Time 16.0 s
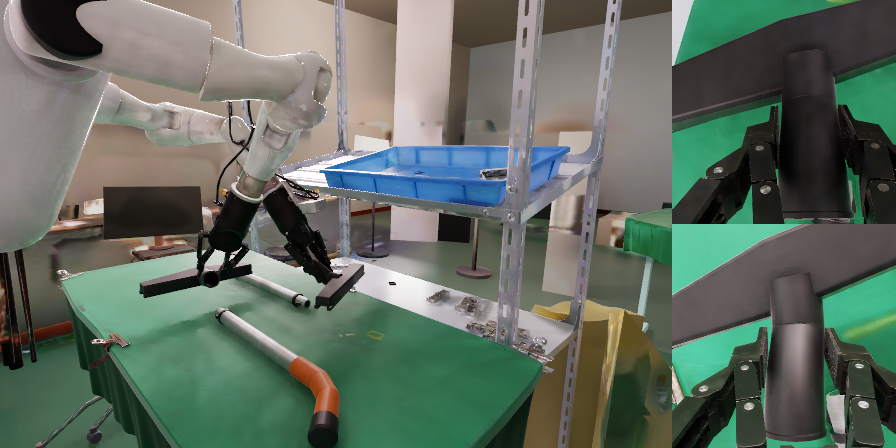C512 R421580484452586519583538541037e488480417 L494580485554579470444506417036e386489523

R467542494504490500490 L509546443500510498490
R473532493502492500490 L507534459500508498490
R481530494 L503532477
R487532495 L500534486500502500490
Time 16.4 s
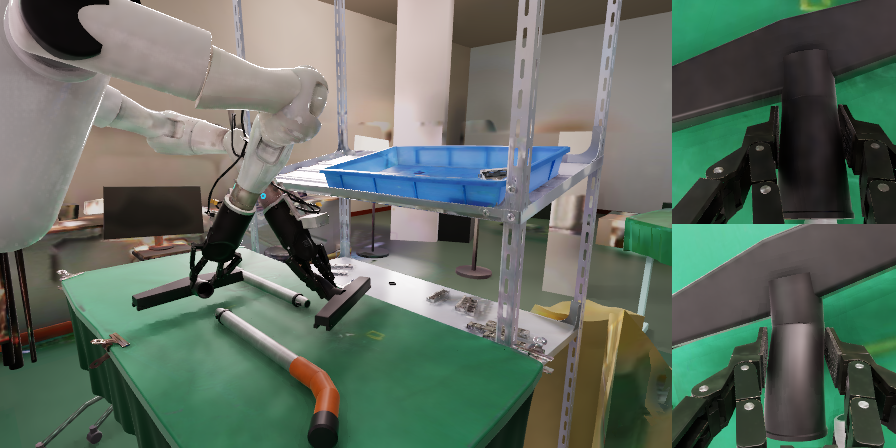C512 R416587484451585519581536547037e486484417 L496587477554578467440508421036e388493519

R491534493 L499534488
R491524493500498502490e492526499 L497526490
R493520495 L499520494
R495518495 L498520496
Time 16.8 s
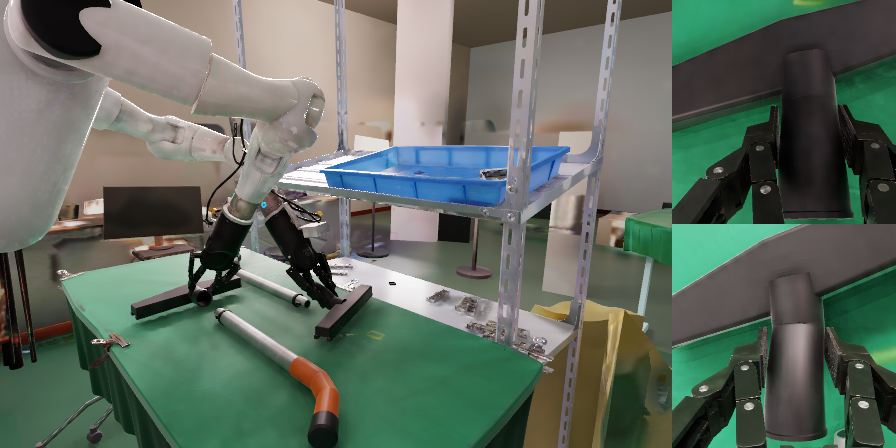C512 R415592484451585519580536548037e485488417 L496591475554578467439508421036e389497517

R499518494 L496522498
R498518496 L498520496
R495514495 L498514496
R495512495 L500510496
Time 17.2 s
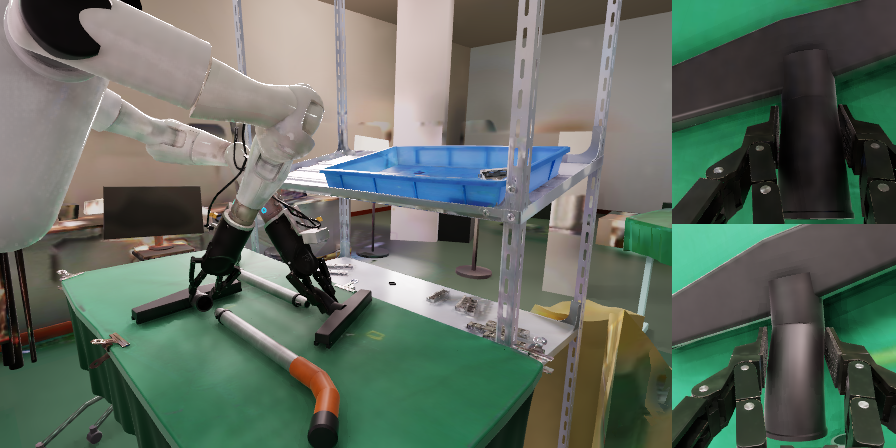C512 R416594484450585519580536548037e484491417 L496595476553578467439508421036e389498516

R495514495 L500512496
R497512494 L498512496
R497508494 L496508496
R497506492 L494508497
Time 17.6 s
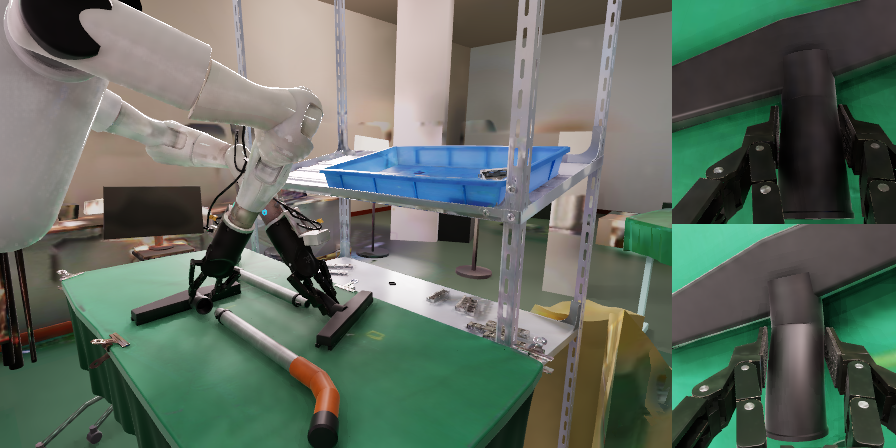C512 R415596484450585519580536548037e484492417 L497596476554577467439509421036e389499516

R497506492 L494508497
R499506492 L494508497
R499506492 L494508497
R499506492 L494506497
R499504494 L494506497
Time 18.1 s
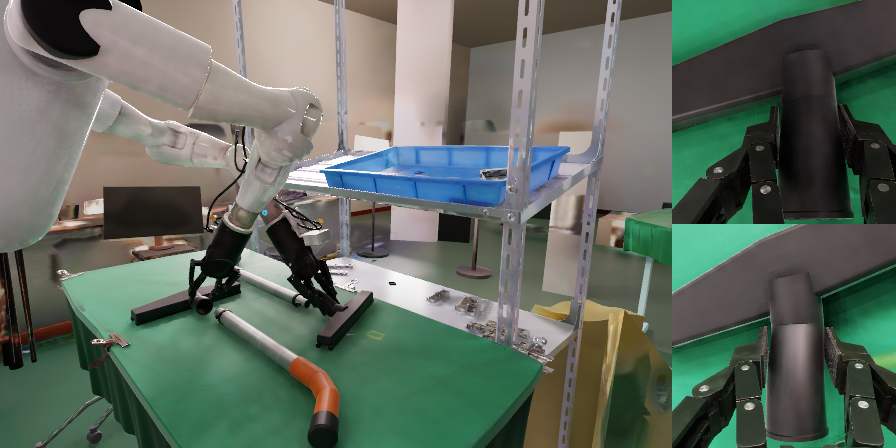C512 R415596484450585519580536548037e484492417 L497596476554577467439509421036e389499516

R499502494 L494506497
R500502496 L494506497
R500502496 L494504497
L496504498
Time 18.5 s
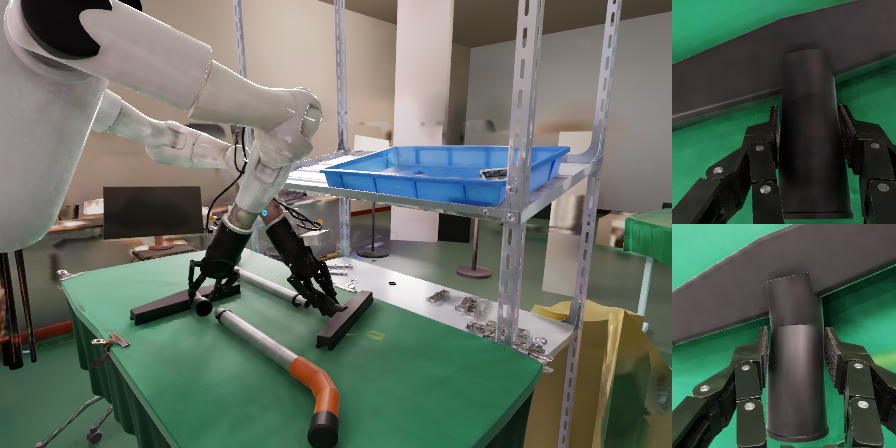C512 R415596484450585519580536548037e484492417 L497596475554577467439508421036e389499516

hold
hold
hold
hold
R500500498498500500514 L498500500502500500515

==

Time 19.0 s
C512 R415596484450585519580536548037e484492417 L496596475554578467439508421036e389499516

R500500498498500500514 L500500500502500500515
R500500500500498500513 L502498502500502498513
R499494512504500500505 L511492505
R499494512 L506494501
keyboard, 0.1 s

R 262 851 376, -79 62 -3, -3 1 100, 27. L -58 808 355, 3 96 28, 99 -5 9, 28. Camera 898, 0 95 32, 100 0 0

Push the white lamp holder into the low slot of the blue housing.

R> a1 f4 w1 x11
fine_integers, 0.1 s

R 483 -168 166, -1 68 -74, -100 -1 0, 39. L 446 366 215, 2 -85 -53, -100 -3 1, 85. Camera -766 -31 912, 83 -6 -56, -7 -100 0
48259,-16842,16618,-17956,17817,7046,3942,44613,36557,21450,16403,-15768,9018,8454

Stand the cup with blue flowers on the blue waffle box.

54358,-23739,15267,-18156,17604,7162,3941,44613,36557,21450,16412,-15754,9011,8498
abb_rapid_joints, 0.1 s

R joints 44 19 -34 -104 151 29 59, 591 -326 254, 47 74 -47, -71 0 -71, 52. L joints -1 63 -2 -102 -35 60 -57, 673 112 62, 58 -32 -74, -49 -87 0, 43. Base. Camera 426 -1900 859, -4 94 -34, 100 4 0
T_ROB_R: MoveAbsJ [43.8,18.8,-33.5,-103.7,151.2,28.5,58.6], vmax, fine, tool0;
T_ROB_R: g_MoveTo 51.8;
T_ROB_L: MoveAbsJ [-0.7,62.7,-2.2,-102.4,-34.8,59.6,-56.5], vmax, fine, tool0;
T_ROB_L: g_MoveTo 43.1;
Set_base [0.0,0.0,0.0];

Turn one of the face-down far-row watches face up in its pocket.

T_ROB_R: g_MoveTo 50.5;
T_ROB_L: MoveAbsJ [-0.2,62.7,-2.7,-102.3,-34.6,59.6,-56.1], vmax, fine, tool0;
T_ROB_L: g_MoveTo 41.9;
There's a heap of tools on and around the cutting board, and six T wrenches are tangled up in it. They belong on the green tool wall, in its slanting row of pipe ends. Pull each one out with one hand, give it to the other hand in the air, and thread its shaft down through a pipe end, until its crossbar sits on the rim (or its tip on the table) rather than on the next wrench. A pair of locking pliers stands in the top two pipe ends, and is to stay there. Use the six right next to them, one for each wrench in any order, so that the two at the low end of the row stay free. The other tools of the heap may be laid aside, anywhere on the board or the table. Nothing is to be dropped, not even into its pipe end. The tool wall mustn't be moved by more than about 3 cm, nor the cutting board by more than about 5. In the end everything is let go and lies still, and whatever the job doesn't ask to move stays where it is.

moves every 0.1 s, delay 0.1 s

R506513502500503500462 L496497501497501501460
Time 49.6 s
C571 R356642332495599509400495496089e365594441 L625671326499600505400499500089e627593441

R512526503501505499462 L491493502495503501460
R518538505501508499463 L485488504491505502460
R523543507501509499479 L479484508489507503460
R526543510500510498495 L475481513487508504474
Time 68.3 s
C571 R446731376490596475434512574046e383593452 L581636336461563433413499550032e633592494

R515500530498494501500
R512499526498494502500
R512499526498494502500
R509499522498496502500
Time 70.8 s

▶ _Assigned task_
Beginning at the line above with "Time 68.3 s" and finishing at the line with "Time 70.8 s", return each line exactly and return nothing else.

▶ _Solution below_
Time 68.3 s
C571 R446731376490596475434512574046e383593452 L581636336461563433413499550032e633592494

R515500530498494501500
R512499526498494502500
R512499526498494502500
R509499522498496502500
Time 70.8 s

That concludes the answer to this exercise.